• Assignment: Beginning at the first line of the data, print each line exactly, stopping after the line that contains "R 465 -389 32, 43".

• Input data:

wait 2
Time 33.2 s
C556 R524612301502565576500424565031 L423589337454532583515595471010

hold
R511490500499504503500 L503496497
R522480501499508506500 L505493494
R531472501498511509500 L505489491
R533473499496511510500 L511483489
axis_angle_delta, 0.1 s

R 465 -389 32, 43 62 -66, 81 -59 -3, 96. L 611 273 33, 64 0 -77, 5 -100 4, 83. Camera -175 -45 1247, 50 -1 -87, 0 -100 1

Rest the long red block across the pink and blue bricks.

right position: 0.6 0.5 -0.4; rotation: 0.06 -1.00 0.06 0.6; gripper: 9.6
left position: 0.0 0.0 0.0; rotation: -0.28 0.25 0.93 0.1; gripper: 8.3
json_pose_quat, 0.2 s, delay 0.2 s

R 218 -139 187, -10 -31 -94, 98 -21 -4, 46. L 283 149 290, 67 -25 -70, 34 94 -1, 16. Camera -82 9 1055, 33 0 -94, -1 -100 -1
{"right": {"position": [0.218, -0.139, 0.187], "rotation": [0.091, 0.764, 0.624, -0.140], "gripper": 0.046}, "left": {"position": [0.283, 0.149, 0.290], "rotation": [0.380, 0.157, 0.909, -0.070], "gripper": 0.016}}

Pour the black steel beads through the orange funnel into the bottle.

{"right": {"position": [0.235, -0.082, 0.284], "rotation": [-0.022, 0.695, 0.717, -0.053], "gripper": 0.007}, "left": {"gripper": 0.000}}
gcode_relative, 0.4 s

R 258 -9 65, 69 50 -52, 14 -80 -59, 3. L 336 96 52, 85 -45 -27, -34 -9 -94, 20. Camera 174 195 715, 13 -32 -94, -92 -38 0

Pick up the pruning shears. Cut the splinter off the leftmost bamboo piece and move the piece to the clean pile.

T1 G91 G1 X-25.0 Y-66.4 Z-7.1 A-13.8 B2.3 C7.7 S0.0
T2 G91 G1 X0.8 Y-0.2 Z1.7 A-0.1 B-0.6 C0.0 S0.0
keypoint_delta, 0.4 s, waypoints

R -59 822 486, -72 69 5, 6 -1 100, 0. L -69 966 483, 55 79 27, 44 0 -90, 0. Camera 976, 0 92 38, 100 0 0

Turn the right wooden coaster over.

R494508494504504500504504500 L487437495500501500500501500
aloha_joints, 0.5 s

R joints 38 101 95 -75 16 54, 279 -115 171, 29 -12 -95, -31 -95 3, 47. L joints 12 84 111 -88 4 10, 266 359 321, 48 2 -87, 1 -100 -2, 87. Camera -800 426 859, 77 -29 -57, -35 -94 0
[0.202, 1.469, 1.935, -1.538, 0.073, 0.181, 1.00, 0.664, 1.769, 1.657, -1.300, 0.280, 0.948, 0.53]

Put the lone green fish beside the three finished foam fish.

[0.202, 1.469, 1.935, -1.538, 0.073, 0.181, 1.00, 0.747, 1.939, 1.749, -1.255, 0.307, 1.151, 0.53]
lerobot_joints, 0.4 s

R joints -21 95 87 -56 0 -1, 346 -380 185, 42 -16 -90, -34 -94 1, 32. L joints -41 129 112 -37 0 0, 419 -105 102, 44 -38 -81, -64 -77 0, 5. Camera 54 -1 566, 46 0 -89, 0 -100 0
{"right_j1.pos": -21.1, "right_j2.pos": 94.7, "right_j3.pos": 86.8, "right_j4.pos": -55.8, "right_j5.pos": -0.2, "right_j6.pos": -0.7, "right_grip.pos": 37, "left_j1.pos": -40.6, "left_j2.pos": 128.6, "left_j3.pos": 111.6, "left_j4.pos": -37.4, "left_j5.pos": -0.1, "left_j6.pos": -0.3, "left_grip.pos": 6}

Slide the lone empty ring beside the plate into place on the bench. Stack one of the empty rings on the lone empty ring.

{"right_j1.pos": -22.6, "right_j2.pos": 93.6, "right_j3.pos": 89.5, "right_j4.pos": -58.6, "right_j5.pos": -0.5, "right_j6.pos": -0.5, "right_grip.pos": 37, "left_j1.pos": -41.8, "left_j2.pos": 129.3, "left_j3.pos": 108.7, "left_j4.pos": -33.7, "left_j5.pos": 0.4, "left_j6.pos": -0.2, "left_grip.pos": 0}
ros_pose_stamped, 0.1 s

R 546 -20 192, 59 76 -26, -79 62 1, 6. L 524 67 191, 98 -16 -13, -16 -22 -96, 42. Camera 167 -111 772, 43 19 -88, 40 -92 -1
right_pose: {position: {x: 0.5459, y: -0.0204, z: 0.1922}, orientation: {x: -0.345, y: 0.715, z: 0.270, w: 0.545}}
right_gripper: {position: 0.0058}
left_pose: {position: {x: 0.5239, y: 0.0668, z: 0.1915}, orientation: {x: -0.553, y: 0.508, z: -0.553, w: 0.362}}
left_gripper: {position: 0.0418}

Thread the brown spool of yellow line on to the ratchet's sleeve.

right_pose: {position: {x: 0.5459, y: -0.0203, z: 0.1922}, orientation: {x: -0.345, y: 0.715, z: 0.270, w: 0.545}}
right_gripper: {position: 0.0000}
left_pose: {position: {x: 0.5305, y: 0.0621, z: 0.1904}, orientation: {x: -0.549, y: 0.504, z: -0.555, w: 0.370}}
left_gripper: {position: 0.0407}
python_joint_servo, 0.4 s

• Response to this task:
wait 2
Time 33.2 s
C556 R524612301502565576500424565031 L423589337454532583515595471010

hold
R511490500499504503500 L503496497
R522480501499508506500 L505493494
R531472501498511509500 L505489491
R533473499496511510500 L511483489
axis_angle_delta, 0.1 s

R 465 -389 32, 43 62 -66, 81 -59 -3, 96. L 611 273 33, 64 0 -77, 5 -100 4, 83. Camera -175 -45 1247, 50 -1 -87, 0 -100 1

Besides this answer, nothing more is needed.